Kronick J B, Frewen T C, Kissoon N, Lee R, Sommerauer J F, Reid W D, Casier S, Boyle K
Paediatric Critical Care Unit, Children's Hospital of Western Ontario, London, Canada.
Pediatr Emerg Care. 1996 Feb;12(1):23-6. doi: 10.1097/00006565-199602000-00007.
To compare the therapeutic interventions provided to newborn and pediatric patients by a dedicated combined neonatal pediatric critical care transport team.
From November 1987 through December 1989 we prospectively compared the number of therapeutic interventions performed by the critical care transport team on newborns and pediatric patients. The transport team (critical care physician [PL3 or greater], pediatric respiratory therapist, critical care nurse), recorded all therapeutic interventions, including both procedural and pharmacologic, for 213 newborn and 149 pediatric consecutive transports. Data were analyzed by analysis of variance or chi 2 statistic.

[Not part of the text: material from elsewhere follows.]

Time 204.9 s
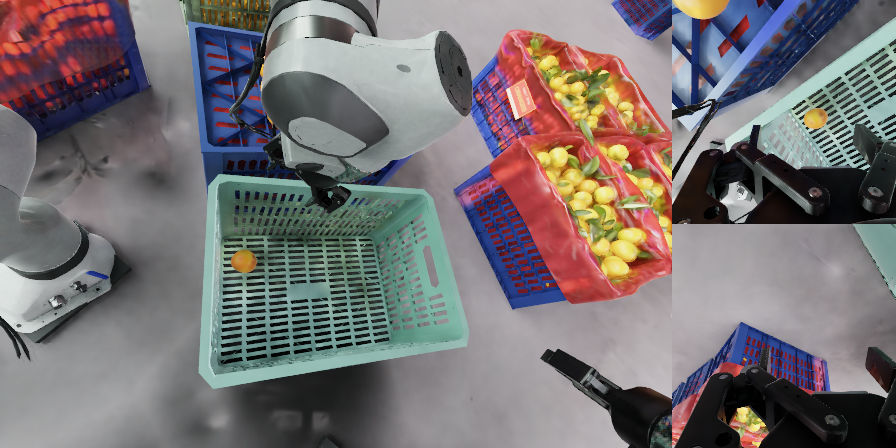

All patients were admitted to either the pediatric or the neonatal intensive care unit, and over 80% of both age groups received assisted ventilation. Newborns commonly suffered from respiratory diseases (159/213), while pediatric patients suffered from respiratory (52/149), central nervous system (28/149), and traumatic conditions (37/149). Airway maintenance procedural interventions (intubation, ventilation) were the commonest in both groups, although more frequent in neonates. Neonates received antibiotics and morphine (P < 0.05) while pediatric patients received anticonvulsants and respiratory drugs (P < 0.05) more frequently. Newborns received significantly more interventions than pediatric patients (average 3.56 vs 2.93, P < 0.05). Newborns also received significantly more procedural interventions (2.06 vs 1.36, P = < 0.05) including intubation (34.7% vs 15.4%, P < 0.05) and the initiation of mechanical ventilation (38% vs 22%, P < 0.05).
Overall, newborns received more interventions, including intubation, and ventilation from the transport team than did pediatric patients. Our data suggest that combined pediatric neonatal transport teams should be prepared to intervene in a wide range of conditions from preterm respiratory distress to the multiply traumatized adolescent.
比较由专门的新生儿与儿科重症监护转运团队为新生儿和儿科患者提供的治疗干预措施。
从1987年11月至1989年12月,我们前瞻性地比较了重症监护转运团队对新生儿和儿科患者实施的治疗干预措施的数量。转运团队(重症监护医师[PL3或更高职称]、儿科呼吸治疗师、重症监护护士)记录了213例新生儿和149例儿科患者连续转运过程中的所有治疗干预措施,包括操作和药物治疗。数据采用方差分析或卡方检验进行分析。
所有患者均入住儿科或新生儿重症监护病房,两个年龄组中超过80%的患者接受了辅助通气。新生儿常见呼吸系统疾病(159/213),而儿科患者患有呼吸系统疾病(52/149)、中枢神经系统疾病(28/149)和创伤性疾病(37/149)。气道维护操作干预(插管、通气)在两组中最为常见,尽管在新生儿中更频繁。新生儿更频繁地接受抗生素和吗啡治疗(P<0.05),而儿科患者更频繁地接受抗惊厥药和呼吸药物治疗(P<0.05)。新生儿接受的干预措施明显多于儿科患者(平均3.56次对2.93次,P<0.05)。新生儿接受的操作干预也明显更多(2.06次对1.36次,P<0.05),包括插管(34.7%对15.4%,P<0.05)和开始机械通气(38%对22%,P<0.05)。
总体而言,新生儿从转运团队接受的干预措施更多,包括插管和通气,比儿科患者多。我们的数据表明,联合的儿科新生儿转运团队应准备好对从早产呼吸窘迫到多重创伤青少年等广泛病症进行干预。